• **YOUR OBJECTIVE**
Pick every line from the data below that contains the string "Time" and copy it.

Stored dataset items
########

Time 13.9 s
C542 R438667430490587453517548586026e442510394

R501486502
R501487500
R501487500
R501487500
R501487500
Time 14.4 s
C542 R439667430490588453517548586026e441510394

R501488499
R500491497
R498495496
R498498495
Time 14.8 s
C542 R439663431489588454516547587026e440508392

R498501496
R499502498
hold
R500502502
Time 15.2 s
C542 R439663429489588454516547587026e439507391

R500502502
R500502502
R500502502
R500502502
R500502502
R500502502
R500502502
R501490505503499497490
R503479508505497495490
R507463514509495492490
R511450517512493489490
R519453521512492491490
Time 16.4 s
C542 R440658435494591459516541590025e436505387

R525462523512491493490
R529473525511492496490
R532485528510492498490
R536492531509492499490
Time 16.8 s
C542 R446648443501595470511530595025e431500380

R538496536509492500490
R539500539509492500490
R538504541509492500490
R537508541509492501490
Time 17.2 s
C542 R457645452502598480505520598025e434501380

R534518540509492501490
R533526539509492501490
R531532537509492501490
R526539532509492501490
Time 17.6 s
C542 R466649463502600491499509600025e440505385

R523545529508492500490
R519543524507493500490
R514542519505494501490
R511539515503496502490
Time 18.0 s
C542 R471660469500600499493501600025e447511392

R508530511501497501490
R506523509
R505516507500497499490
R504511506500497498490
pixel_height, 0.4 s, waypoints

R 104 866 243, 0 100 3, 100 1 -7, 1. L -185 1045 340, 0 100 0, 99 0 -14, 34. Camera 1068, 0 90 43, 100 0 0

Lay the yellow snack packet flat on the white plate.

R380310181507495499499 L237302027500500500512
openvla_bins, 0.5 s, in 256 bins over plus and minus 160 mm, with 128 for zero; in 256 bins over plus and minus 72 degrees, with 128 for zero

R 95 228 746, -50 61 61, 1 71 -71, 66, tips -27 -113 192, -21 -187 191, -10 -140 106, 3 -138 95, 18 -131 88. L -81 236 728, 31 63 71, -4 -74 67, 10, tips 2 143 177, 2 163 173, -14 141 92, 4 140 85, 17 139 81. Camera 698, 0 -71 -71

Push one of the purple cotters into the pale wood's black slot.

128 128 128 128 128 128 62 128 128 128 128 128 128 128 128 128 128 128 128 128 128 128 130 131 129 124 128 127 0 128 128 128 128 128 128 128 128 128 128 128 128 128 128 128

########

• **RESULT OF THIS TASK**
Time 13.9 s
Time 14.4 s
Time 14.8 s
Time 15.2 s
Time 16.4 s
Time 16.8 s
Time 17.2 s
Time 17.6 s
Time 18.0 s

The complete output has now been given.